In the above example, we adhered to the DRY (Don’t Repeat Yourself) principle according to which code duplication should be avoided. Sanitizing a string, i.e., changing it to lowercase, and trimming, i.e., removing empty characters from the beginning and end, would have been repeated many times in our library class without the SanitizedString method. Repetitive code is often not noticed until it has already been written, which means that it almost always makes it’s way into the code. There’s nothing wrong with that - the important thing is that the code is cleaned up so that places that require tidying up are noticed.
Going Through A Directory’s Keys
We may sometimes want to search for a book by a part of it’s title. The get method (dictionary[key]) in the dictionary is not applicable in this case as it’s used to search by a specific key. Searching by a part of a book title is not possible with it.
We can go through the values of a dictionary by using a for-each loop on the set returned by the keySet() method of the dictionary.
Below, a search is performed for all the books whose names contain the given string.
public List<Book> GetBooksByPart(string titlePart)
{
List<Book> books = new List<Book>();
titlePart = SanitizedString(titlePart);
Dictionary<string, Book>.KeyCollection keys = this.directory.Keys;
foreach (string bookTitle in keys)
{
if (bookTitle.Contains(titlePart))
{
books.Add(this.directory[bookTitle]);
}
}
return books;
}
This way, however, we lose the speed advantage that comes with the dictionary. The dictionary is implemented in such a way that searching by a single key is extremely fast. The example above goes through all the book titles when looking for the existence of a single book using a particular key.
Going Through A Dictionary’s Values
The preceding functionality could also be implemented by going through the dictionary’s values. The set of values can be retrieved with the dictionary’s Values() property. This set of values can also be iterated ober with a for-each loop.

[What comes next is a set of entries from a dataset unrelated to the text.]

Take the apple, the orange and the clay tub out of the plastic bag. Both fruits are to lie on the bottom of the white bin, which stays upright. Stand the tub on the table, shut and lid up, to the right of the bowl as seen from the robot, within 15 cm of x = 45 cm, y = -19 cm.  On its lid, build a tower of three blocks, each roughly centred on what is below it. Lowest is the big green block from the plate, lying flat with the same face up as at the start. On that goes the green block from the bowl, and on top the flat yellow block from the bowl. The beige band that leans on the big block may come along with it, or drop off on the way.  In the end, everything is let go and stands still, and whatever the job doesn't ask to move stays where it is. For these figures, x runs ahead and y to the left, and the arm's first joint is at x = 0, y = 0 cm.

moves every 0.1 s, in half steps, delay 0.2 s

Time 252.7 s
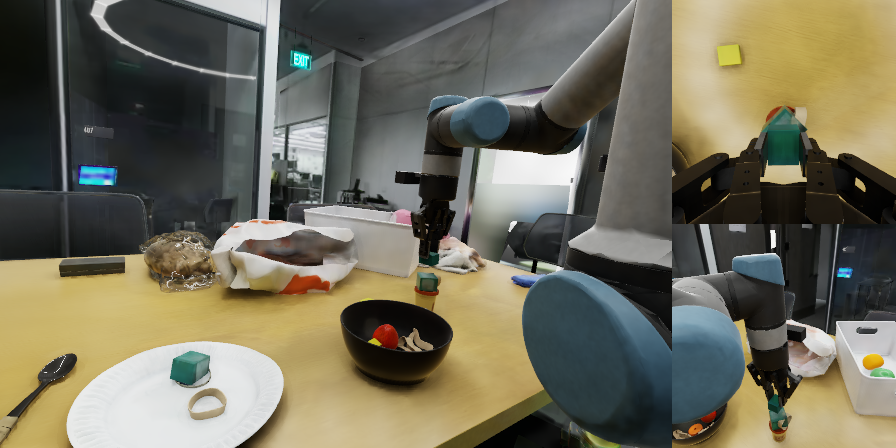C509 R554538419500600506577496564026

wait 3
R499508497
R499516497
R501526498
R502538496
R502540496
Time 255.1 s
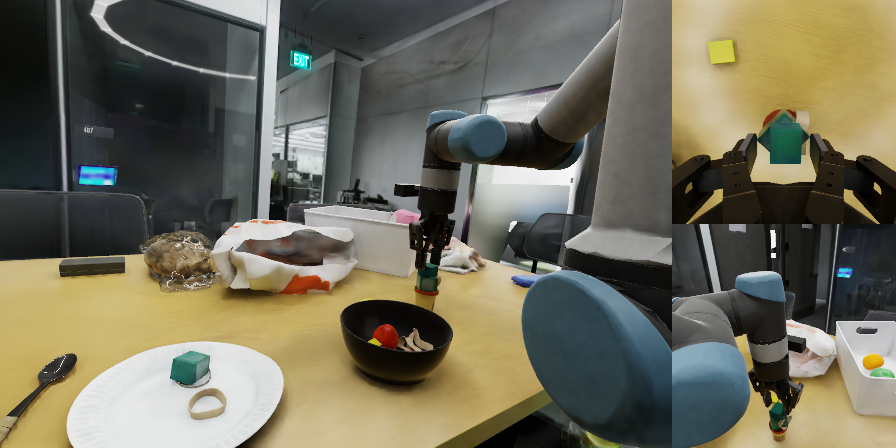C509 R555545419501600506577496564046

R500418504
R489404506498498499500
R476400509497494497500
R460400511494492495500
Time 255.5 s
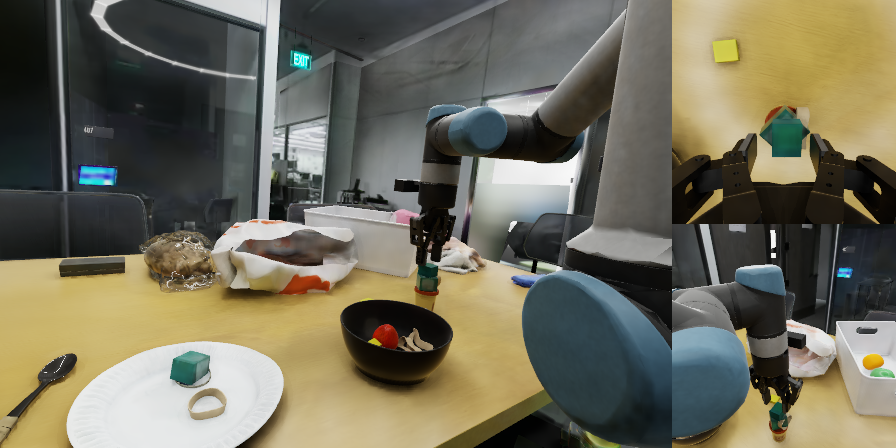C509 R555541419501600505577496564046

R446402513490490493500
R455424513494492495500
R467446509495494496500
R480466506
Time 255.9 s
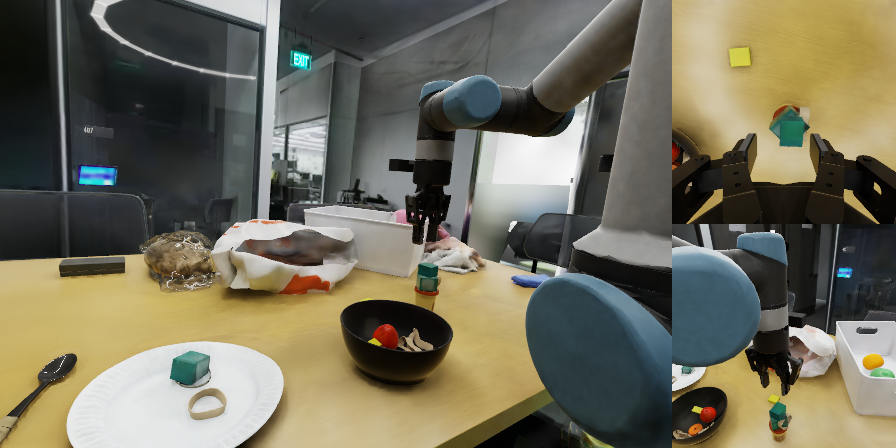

public List<Book> GetBooksByPart(string titlePart)
{
List<Book> books = new List<Book>();
titlePart = SanitizedString(titlePart);
Dictionary<string, Book>.ValueCollection values = this.directory.Values;
foreach (Book book in values)
{
if (book.name.Contains(titlePart))
{
books.Add(book);
}
}
return books;
}
As with the previous example, the speed dvantage that comes with the dictionary is lost.